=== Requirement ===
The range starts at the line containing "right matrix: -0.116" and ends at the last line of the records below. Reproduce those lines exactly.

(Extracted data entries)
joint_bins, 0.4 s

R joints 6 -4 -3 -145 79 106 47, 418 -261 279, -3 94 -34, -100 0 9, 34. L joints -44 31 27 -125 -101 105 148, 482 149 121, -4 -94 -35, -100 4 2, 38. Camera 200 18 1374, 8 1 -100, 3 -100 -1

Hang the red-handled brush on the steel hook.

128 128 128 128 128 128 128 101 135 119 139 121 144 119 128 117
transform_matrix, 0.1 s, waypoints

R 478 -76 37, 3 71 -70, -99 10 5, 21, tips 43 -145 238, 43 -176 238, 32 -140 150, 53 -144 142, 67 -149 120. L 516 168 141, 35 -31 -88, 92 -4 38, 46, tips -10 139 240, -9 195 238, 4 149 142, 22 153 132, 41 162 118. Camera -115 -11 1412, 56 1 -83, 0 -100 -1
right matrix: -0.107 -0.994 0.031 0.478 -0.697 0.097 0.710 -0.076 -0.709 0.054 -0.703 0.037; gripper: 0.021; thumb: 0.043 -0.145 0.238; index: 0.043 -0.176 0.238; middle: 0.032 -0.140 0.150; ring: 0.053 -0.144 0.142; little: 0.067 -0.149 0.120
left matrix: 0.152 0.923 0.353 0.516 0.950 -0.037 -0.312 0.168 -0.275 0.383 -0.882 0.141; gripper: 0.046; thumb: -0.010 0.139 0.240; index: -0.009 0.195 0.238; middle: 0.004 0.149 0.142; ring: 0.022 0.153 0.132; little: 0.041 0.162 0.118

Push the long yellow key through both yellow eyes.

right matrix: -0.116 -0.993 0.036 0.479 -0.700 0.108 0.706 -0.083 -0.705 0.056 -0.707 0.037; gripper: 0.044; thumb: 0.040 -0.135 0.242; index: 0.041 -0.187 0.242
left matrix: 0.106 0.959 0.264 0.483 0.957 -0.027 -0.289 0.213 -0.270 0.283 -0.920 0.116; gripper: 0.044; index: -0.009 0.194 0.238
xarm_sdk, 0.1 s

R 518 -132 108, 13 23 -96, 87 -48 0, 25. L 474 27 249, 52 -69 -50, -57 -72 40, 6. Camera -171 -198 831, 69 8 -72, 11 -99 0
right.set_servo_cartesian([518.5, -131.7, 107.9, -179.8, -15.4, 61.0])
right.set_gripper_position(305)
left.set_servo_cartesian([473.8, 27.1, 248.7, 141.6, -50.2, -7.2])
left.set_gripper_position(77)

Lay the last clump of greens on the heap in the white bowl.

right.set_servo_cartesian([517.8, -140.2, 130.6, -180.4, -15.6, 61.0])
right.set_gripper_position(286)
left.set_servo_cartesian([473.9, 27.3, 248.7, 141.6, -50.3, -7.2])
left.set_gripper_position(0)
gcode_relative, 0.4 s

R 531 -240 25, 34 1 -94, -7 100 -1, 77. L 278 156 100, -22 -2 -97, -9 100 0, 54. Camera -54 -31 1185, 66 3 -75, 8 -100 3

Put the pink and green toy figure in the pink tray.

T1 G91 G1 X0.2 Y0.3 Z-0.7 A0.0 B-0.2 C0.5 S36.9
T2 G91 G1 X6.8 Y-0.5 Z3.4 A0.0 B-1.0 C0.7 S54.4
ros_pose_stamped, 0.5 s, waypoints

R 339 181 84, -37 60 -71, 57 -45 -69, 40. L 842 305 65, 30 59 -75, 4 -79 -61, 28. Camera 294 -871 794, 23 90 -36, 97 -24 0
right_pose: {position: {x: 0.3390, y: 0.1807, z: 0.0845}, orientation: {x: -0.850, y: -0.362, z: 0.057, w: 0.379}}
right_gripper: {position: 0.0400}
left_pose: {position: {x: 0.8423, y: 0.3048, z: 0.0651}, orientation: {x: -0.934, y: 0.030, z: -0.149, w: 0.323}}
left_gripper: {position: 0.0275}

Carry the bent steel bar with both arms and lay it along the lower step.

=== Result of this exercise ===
right matrix: -0.116 -0.993 0.036 0.479 -0.700 0.108 0.706 -0.083 -0.705 0.056 -0.707 0.037; gripper: 0.044; thumb: 0.040 -0.135 0.242; index: 0.041 -0.187 0.242
left matrix: 0.106 0.959 0.264 0.483 0.957 -0.027 -0.289 0.213 -0.270 0.283 -0.920 0.116; gripper: 0.044; index: -0.009 0.194 0.238
xarm_sdk, 0.1 s

R 518 -132 108, 13 23 -96, 87 -48 0, 25. L 474 27 249, 52 -69 -50, -57 -72 40, 6. Camera -171 -198 831, 69 8 -72, 11 -99 0
right.set_servo_cartesian([518.5, -131.7, 107.9, -179.8, -15.4, 61.0])
right.set_gripper_position(305)
left.set_servo_cartesian([473.8, 27.1, 248.7, 141.6, -50.2, -7.2])
left.set_gripper_position(77)

Lay the last clump of greens on the heap in the white bowl.

right.set_servo_cartesian([517.8, -140.2, 130.6, -180.4, -15.6, 61.0])
right.set_gripper_position(286)
left.set_servo_cartesian([473.9, 27.3, 248.7, 141.6, -50.3, -7.2])
left.set_gripper_position(0)
gcode_relative, 0.4 s

R 531 -240 25, 34 1 -94, -7 100 -1, 77. L 278 156 100, -22 -2 -97, -9 100 0, 54. Camera -54 -31 1185, 66 3 -75, 8 -100 3

Put the pink and green toy figure in the pink tray.

T1 G91 G1 X0.2 Y0.3 Z-0.7 A0.0 B-0.2 C0.5 S36.9
T2 G91 G1 X6.8 Y-0.5 Z3.4 A0.0 B-1.0 C0.7 S54.4
ros_pose_stamped, 0.5 s, waypoints

R 339 181 84, -37 60 -71, 57 -45 -69, 40. L 842 305 65, 30 59 -75, 4 -79 -61, 28. Camera 294 -871 794, 23 90 -36, 97 -24 0
right_pose: {position: {x: 0.3390, y: 0.1807, z: 0.0845}, orientation: {x: -0.850, y: -0.362, z: 0.057, w: 0.379}}
right_gripper: {position: 0.0400}
left_pose: {position: {x: 0.8423, y: 0.3048, z: 0.0651}, orientation: {x: -0.934, y: 0.030, z: -0.149, w: 0.323}}
left_gripper: {position: 0.0275}

Carry the bent steel bar with both arms and lay it along the lower step.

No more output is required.